Toute la zone occidentale de l'Irak sous contrôle des jihadistes

En 48 heures, les combattants de l'Etat islamique en Irak et au Levant (EIIL) se sont emparés de trois villes importantes de la province d'al-Anbar qui est désormais sous leur contrôle et ont achevé la prise de contrôle de Tal Afar dans la province de Ninive. Depuis la chute de Mossoul, rien ne semble pouvoir freiner l'avancée des djihadistes vers Bagdad.

Une autre ville stratégique serait tombée ce lundi matin entre les mains des insurgés (voir carte ci-dessous). La ville de Tal Afar était partiellement contrôlée depuis le milieu de la semaine dernière par les insurgés, et les forces irakiennes tentaient d'éviter une prise de contrôle totale. Mais ce lundi matin, plusieurs sources citées par l'Agence France Presse font état d'un retrait total de l'armée irakienne.

Cette nouvelle prise est très importante à plusieurs titres. D'abord parce que Tal Afar était une enclave chiite au sein de la province de Ninive. Ensuite parce qu'elle est située entre la ville de Mossoul, contrôlée par les insurgés, et la frontière syrienne : elle va donc permettre à ces insurgés de faire le lien avec les combattants de l'Etat islamique en Irak et au Levant (EIIL) qui se battent de l'autre côté de la frontière, en Syrie. Enfin elle dispose d'un aéroport qui avait une importance stratégique essentielle pour l'armée irakienne pour convoyer des hommes et du matériel. 
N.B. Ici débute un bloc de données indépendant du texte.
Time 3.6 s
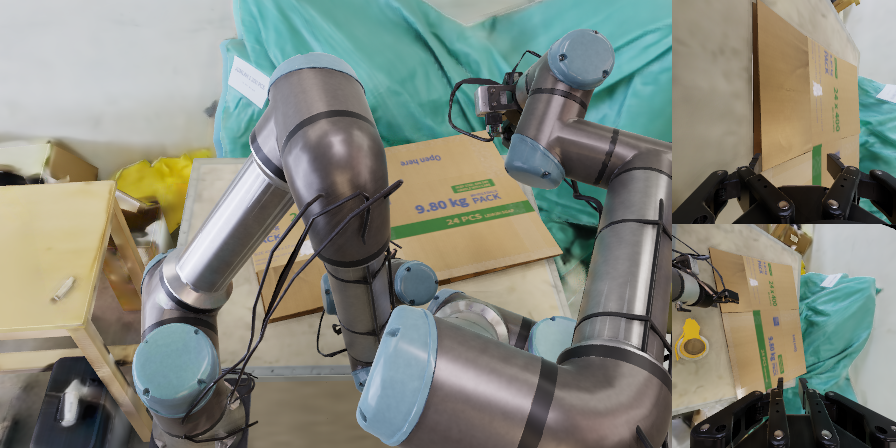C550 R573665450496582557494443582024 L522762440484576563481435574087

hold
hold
Avec la chute de Tal Afar, l'EIIL et ses alliés sunnites continuent donc de porter des coups très durs à leurs adversaires, avec en ligne de mire, le contrôle de tout l'Ouest irakien.

Après Ninive, al-Anbar, berceau des tribus sunnites

Après avoir pris samedi le contrôle d'al-Qaïm, poste-frontière avec la Syrie, puis la ville de Rutba à 150 km de la Jordanie, les jihadistes ont pris dimanche le poste-frontière avec la Jordanie, rapporte notre correspondante à Amman, Angélique Ferat. Il est tombé, ainsi que les villes d’Haditha et de Rawa, qui sont des points stratégiques. À Ramadi quelques centaines de soldats encerclés négocient leur reddition. Les jihadistes irakiens contrôlent donc toute la région d’al-Anbar à l’ouest de l’Irak, après avoir pris le contrôle de celle de Ninive au début du mois.

Al-Anbar est la plus grande région d’Irak et c’est le berceau des tribus sunnites. C’est là que les manifestations ont commencé en janvier 2013 pour dénoncer la corruption et la discrimination du gouvernement contre les sunnites. C’est de là aussi qu’est partie la rébellion en janvier de cette année lorsque le Premier ministre irakien a lancé une opération militaire pour éradiquer l’Armée islamique d’Irak. Les tribus ont alors pris les armes, accusant le Premier ministre de vouloir étouffer la contestation des sunnites en se couvrant avec une opération antiterroriste. Depuis, elles combattent aux côtés des jihadistes.

Changement de stratégie de l’EIIL ?

L’avancée des jihadistes de l’EIIL vers Bagdad est ralentie au nord dans la région de Samarra. Les combats sont intenses mais Samarra résiste et la raffinerie de Baïji n'est toujours pas sous leur contrôle.

La stratégie est donc de mieux tenir les régions sunnites qui leur sont acquises, c'est-à-dire Ninive et al-Anbar, pour établir de solides bases arrière. Les jihadistes contrôlent la route entre Bagdad et Amman, la capitale jordanienne, le poste-frontière avec la Syrie et près de 1000 km de frontière entre la Syrie, la Jordanie et l’Irak. Mais ils se rapprochent aussi de Bagdad. Fallouja, ville emblématique pour les rebelles dans la région d’al-Anbar, est à 50km de la capitale irakienne.

Certains verront dans cette stratégie la naissance d'un Etat islamique d’Irak et du Levant à cheval sur la Syrie et l’Irak. D’autres y verront les prémisses d’une région sunnite irakienne autonome sur le modèle de la région autonome kurde au nord.